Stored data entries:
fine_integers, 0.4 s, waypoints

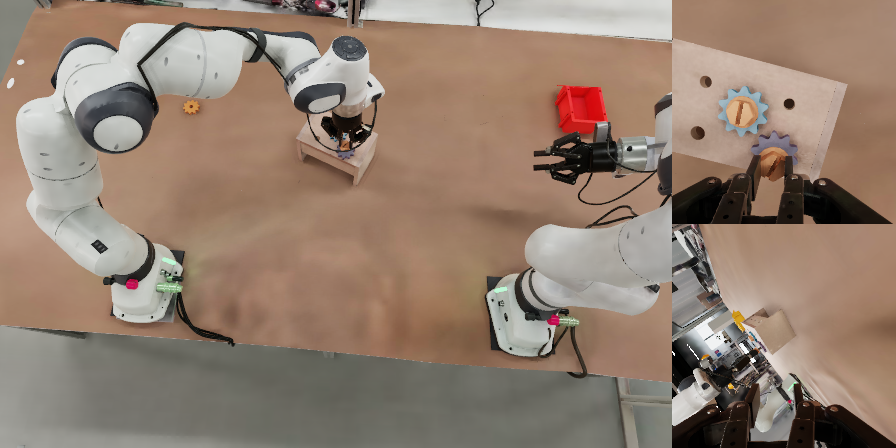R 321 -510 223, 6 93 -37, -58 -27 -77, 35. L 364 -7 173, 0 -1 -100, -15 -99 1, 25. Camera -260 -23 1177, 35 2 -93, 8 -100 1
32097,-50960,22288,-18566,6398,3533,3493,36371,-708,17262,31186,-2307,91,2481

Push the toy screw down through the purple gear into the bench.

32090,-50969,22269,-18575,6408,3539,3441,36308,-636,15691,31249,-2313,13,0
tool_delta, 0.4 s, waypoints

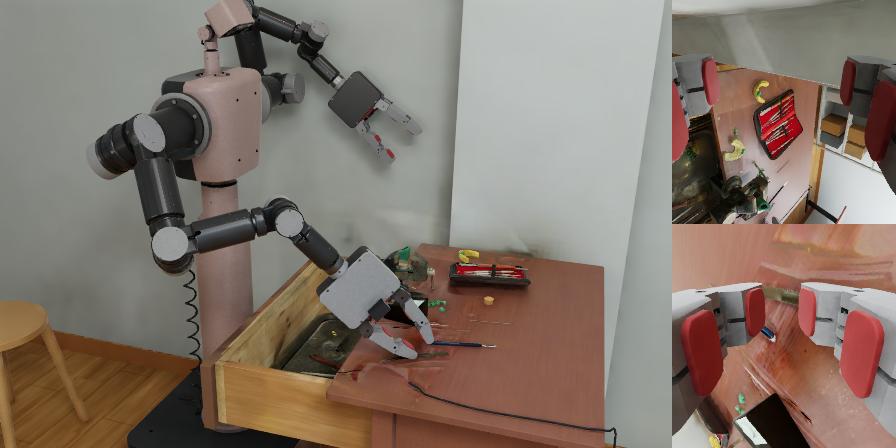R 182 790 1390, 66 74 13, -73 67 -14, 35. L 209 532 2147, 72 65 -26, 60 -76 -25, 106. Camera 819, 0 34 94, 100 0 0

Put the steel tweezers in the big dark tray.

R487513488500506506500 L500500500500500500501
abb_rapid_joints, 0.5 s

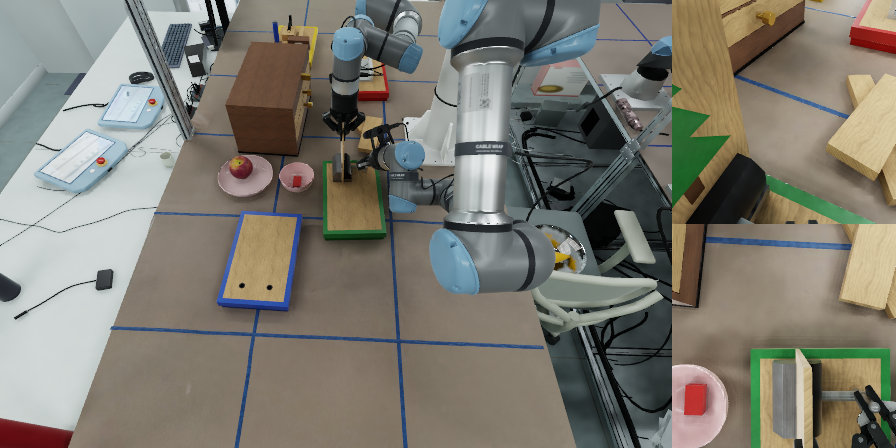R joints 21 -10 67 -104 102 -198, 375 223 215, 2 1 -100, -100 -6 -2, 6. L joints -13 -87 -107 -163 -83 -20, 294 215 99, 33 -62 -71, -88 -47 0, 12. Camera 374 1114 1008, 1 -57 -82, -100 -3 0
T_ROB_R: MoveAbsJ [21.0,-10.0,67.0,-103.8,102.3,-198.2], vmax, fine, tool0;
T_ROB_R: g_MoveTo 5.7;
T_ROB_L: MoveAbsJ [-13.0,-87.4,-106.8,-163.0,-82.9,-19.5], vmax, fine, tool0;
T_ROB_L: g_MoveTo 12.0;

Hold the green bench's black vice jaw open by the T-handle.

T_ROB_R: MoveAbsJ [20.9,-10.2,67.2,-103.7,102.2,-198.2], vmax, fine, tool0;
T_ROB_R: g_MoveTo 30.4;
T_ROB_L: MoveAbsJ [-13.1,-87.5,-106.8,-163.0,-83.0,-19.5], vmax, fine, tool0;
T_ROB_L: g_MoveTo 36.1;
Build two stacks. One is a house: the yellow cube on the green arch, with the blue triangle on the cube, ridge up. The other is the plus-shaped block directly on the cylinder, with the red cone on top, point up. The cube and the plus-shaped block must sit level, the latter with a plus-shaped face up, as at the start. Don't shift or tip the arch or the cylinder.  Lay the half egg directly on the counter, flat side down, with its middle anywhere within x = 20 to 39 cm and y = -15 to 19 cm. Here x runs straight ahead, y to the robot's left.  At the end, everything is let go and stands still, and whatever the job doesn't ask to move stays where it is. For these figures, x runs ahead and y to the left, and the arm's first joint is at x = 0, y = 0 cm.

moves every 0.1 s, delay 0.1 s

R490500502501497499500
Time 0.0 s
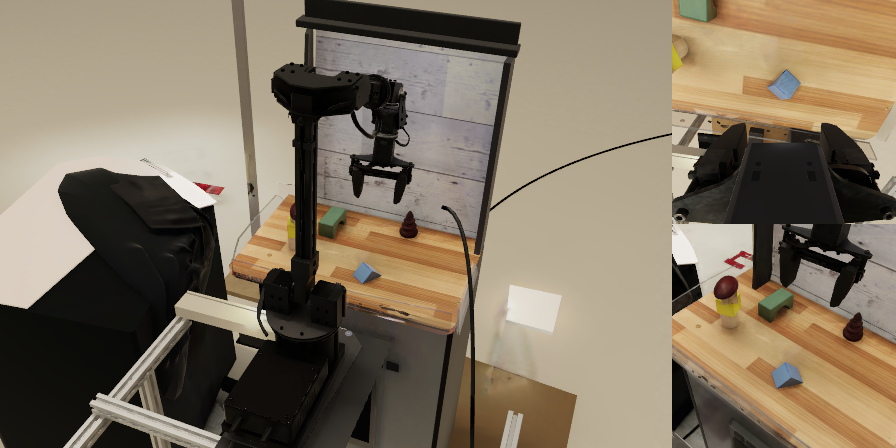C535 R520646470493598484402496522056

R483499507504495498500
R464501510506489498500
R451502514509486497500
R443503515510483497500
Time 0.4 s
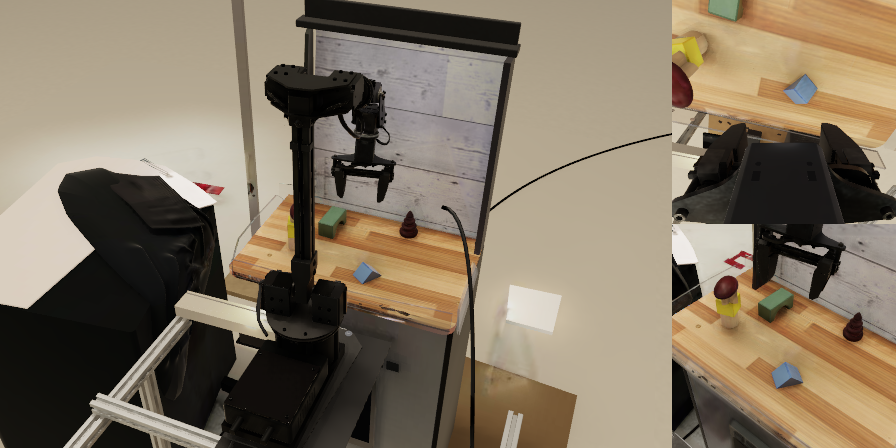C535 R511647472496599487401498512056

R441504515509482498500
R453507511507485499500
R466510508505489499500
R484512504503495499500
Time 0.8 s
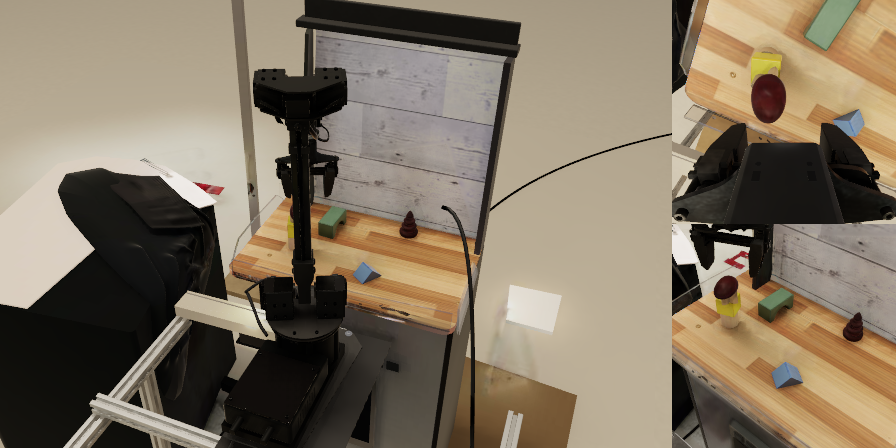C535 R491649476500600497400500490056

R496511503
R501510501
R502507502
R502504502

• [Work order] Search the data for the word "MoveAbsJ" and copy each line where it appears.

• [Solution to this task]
T_ROB_R: MoveAbsJ [21.0,-10.0,67.0,-103.8,102.3,-198.2], vmax, fine, tool0;
T_ROB_L: MoveAbsJ [-13.0,-87.4,-106.8,-163.0,-82.9,-19.5], vmax, fine, tool0;
T_ROB_R: MoveAbsJ [20.9,-10.2,67.2,-103.7,102.2,-198.2], vmax, fine, tool0;
T_ROB_L: MoveAbsJ [-13.1,-87.5,-106.8,-163.0,-83.0,-19.5], vmax, fine, tool0;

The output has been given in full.